I mention this because I want to give a striking example of something I learned from the NGE that really took me aback, because I'd never seen this anywhere else. Before I tell you what it is, let me give you the facts as I learned them from good old fashioned books. Carol Berkin in A Brilliant Solution: Inventing the American Constitution (2002) says of William Pierce, a Georgia delegate to the Constitutional Convention, that "He left the convention early to attend to a business crisis" (p. 261).
As a comparison, I checked two other books about the Constitutional Convention that, like Berkin's volume, are what I'd call "popular" accounts of the event. Catherine Drinker Bowen, in Miracle at Philadelphia (1966) and the Collier brothers in Decision in Philadelphia (1986), say something quite different, that Pierce left the convention to attend meetings of the Confederation Congress in New York City (Bowen p. 22, Colliers p. 168).
Then I looked in two books about the making of the Constitution that are far more technical--Jack Rakove's Original Meaning: Politics and Ideas in the Making of the Constitution (1996) and Forrest McDonald's Novus Ordo Seclorum : The Intellectual Origins of the Constitution (1985). (With a title like that, McDonald's book had better be technical!) Rakove doesn't mention Pierce's departure, but McDonald agrees with Berkin that Pierce left to attend to personal business, adding that the business was in New York City (p. 235).
And now here is the version of what happened from the NGE:
"Although he agreed with the end result of the proceedings, Pierce did not sign the U.S. Constitution, having left the convention at the end of June to attend to 'a piece of business so necessary that it became unavoidable.' The business was a duel with merchant John Auldjo, after tempers flared over mishandled 'mercantile dealings.' Auldjo's second, Alexander Hamilton, intervened and prevented the contest."
Wow.

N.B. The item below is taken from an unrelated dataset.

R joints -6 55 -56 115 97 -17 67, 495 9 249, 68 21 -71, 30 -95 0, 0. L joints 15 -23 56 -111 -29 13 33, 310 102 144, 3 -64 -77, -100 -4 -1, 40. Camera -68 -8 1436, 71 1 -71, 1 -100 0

I think we can all agree this little tidbit is a lot more interesting than just saying "Pierce left to attend to business." You've got a duel brewing that apparently would have occurred were it not for the intervention of a far more well-known convention delegate, who later would himself be killed in what surely ranks as the most famous duel ever carried out on American soil.
In technical works like Rakove's and McDonald's, it probably wouldn't be appropriate to mention Pierce's appointment (as they used to call duels) since it doesn't have anything to do with the debate over the Constitution. But next time somebody writes a popular account of the big event of 1787, don't you think he or she would want to prick the reader's interest by devoting a paragraph to the remarkable circumstances of somebody actually leaving the convention to participate in a duel?